TV Acad resets toon clock

Changed animation categories reshuffle race

The Academy of Television Arts and Sciences is resetting the clock for animation Emmys.

This year, the Academy is changing how it categorizes animated programs by length, grouping both longform and half-hour programs in a single category and replacing a juried special-class award for shortform animation with a full-fledged category for shows that run 15 minutes or less.

The redrawn boundaries will pit hourlong animated programs — usually specials or telepics based on successful series — against such half-hour powerhouses as “South Park,” “The Simpsons” and “American Dad!” (Fox’s “Family Guy” opted for the comedy series category last year and earned a nomination.)

In a not-unprecedented move, the Academy will split the categories’ five nominations between longform and half-hour series based on the proportion of entries: If 20 out of 50 entries are at least an hour long, then two of the five nominations will be for longform programs and three for shorter ones.

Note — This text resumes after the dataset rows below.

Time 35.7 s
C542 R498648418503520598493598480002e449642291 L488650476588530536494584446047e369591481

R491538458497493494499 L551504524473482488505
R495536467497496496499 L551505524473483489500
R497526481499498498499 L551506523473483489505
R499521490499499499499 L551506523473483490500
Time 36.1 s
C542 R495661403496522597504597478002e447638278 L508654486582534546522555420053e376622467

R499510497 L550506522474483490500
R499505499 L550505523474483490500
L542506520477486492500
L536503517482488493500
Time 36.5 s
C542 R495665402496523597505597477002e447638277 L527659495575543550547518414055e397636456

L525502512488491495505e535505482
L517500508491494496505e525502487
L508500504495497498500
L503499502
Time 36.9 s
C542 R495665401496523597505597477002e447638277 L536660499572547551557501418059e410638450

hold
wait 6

“This is recognition that there is one format on the wane, which is an hour or longer, and one that is waxing,” which is the short format, says John Leverence, senior VP of awards for the Academy.

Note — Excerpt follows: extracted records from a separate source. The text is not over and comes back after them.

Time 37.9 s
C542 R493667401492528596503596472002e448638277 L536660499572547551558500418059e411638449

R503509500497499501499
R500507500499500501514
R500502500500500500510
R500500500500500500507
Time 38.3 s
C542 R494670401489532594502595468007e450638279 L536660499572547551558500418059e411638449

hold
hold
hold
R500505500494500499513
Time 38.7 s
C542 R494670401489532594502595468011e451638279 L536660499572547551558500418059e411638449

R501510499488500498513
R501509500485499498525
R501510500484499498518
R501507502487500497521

The new shortform category clearly benefits Adult Swim’s block of mostly 15-minute comedy series aimed at older viewers, as well as for a lot of children’s shows that are produced in 15-minute segments and doubled up to fill a half hour slot.

“For us, it’s a great opportunity because we do a good majority of our programming quarter hours,” says Brian Miller, senior VP and general manager of Cartoon Network Studios.

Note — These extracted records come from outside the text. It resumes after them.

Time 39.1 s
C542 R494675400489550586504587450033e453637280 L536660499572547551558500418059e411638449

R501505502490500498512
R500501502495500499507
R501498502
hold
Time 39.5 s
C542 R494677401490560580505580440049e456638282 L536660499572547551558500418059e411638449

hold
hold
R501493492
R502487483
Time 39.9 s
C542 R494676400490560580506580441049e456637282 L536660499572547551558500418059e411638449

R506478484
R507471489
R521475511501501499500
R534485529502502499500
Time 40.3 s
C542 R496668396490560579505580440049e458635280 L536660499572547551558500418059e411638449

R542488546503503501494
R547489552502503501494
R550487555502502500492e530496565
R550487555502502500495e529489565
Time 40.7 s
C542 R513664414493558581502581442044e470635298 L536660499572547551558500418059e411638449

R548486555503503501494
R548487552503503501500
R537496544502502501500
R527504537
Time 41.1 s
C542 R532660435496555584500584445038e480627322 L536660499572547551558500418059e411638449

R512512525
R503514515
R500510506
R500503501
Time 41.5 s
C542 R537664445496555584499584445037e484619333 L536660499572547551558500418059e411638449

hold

Susan Bell, associate producer on the Adult Swim series “Robot Chicken” and “Titan Maximum,” says not having to go up against popular half-hour shows or the eclectic field of a special class award is much more attractive. “It’s hard to compete against ‘Family Guy’ or ‘The Simpsons’ or ‘South Park’ — those big, big names in animation,” Bell says.

The wild card comes from animated shorts on the Web, which Leverence says make up a significant number of submissions. “I don’t know of any other categories, stand-alone categories, that are as Web-centric as shortform animation,” he says.